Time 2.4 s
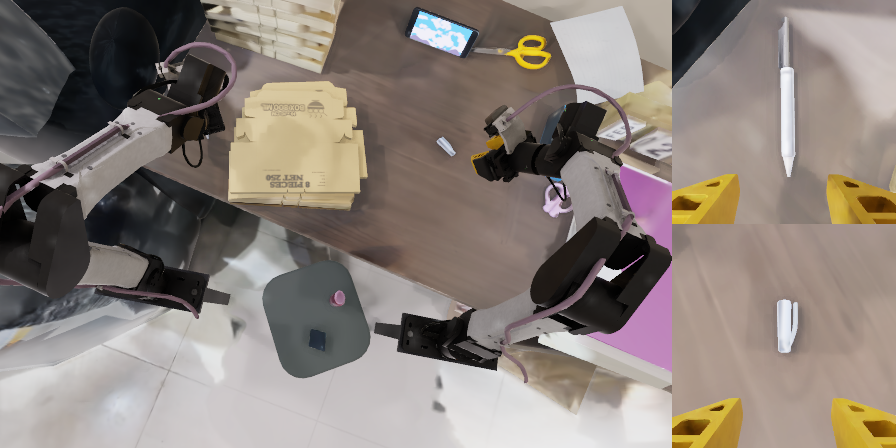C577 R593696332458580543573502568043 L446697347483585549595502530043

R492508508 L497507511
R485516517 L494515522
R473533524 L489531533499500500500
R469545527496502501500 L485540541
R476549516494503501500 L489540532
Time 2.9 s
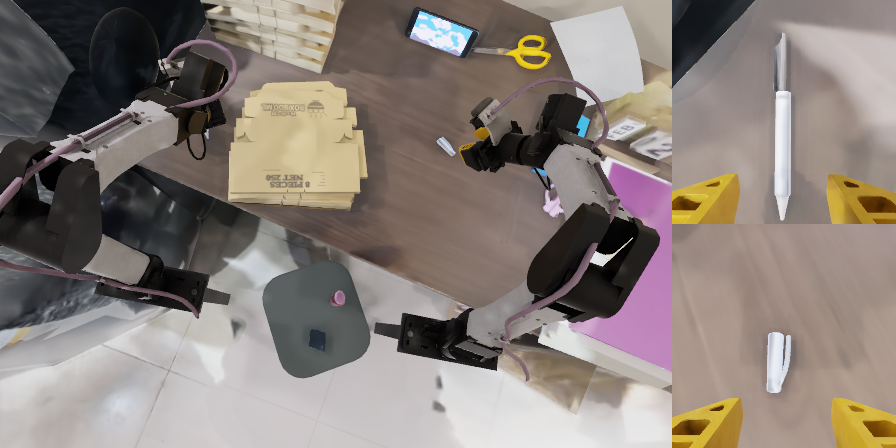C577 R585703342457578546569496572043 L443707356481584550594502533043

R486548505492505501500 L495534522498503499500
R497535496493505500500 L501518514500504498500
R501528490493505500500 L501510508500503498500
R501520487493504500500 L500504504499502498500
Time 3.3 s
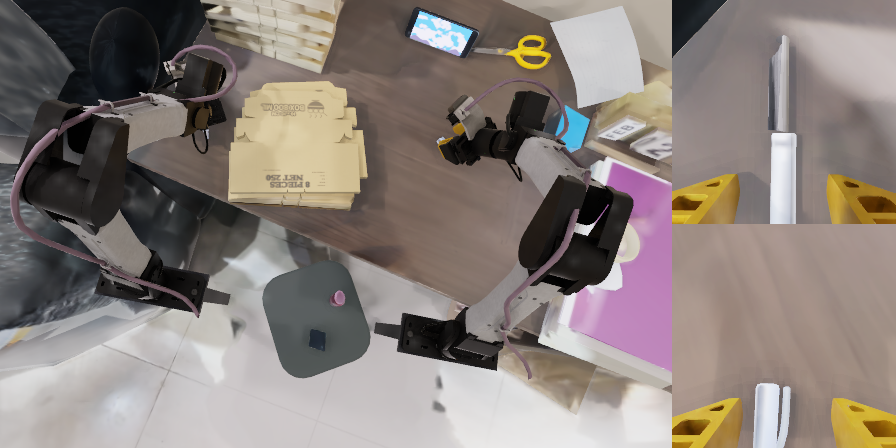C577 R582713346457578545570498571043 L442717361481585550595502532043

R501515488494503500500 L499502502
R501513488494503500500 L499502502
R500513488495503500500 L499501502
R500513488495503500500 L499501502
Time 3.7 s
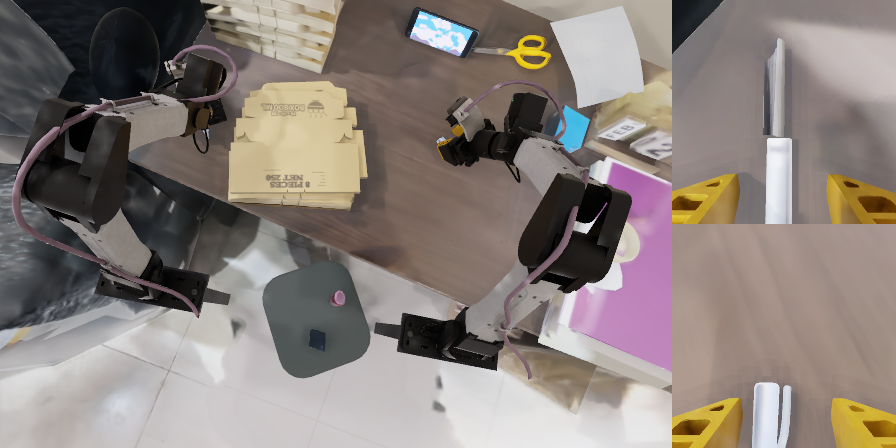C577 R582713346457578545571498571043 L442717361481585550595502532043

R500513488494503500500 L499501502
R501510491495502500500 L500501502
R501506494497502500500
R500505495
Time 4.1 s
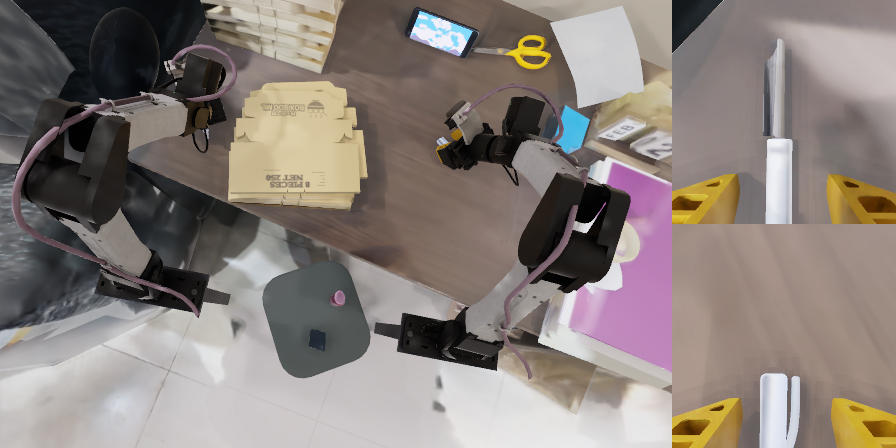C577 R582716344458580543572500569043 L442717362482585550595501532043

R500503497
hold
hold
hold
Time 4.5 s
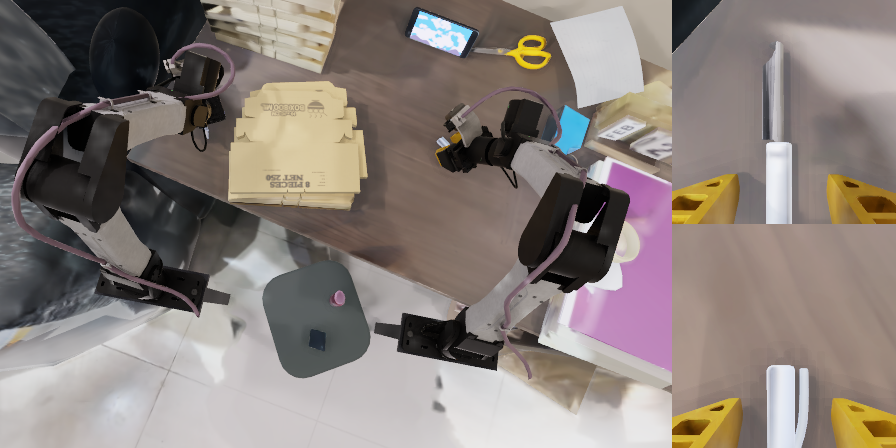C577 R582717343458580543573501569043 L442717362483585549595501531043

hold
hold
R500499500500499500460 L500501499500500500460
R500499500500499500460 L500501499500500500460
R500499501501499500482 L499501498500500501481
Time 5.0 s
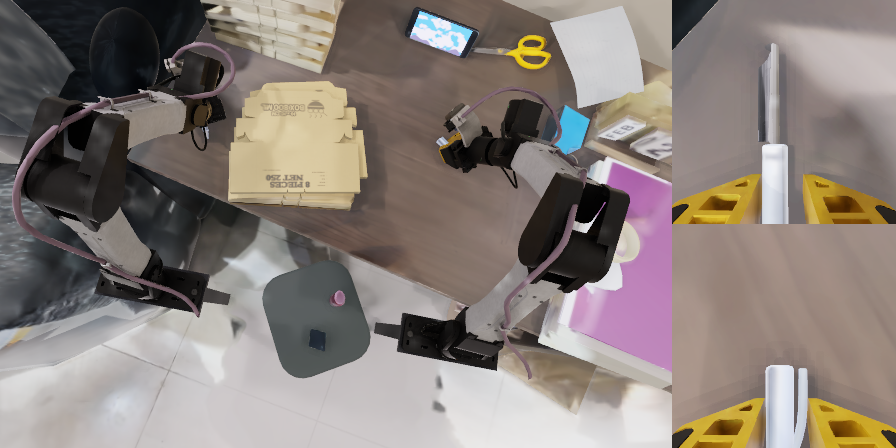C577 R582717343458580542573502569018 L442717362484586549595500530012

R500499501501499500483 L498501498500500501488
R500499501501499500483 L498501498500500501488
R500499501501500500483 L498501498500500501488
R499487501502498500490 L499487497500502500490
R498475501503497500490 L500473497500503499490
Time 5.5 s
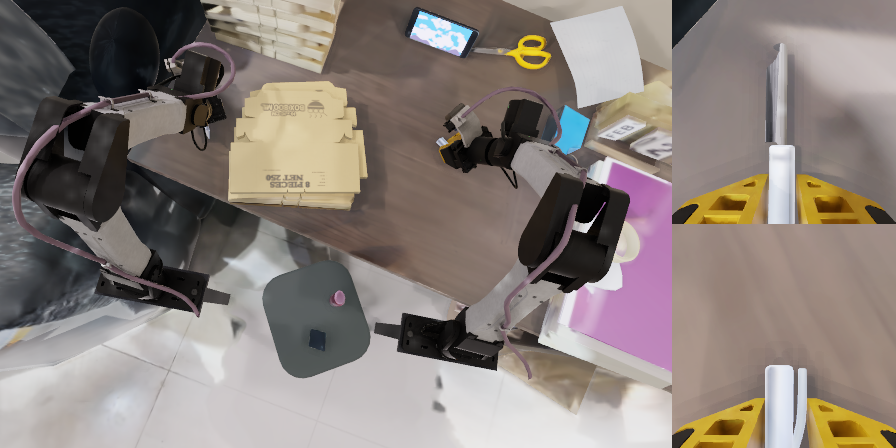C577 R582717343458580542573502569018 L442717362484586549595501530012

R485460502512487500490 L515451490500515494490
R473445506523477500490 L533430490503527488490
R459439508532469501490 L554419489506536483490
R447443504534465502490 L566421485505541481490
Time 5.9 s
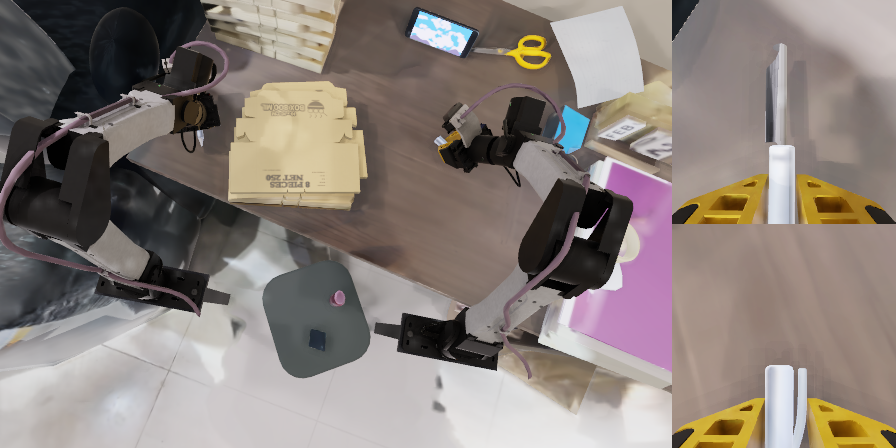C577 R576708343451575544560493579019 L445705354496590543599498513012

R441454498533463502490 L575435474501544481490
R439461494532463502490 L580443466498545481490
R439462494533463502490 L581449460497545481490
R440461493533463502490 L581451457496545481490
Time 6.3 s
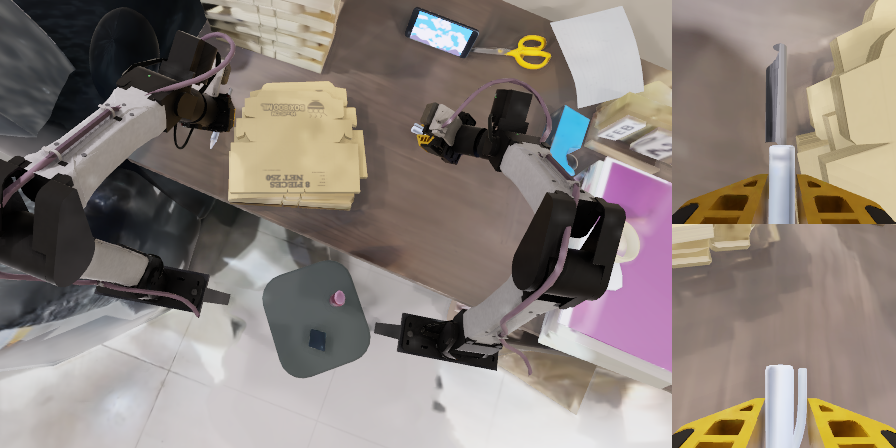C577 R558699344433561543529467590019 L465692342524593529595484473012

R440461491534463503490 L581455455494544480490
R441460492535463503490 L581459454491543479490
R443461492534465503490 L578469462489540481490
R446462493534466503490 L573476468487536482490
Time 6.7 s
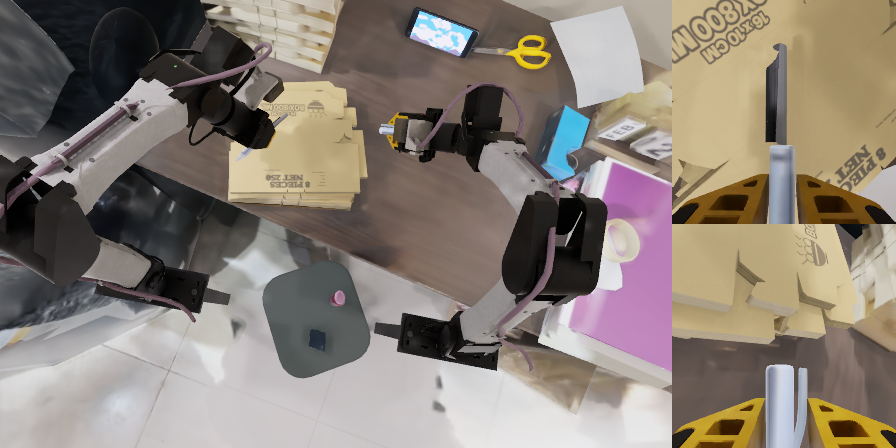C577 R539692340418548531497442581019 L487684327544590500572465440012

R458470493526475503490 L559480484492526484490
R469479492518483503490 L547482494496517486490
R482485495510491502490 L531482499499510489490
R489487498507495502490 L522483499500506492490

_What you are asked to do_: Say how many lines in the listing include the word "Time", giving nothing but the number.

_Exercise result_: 11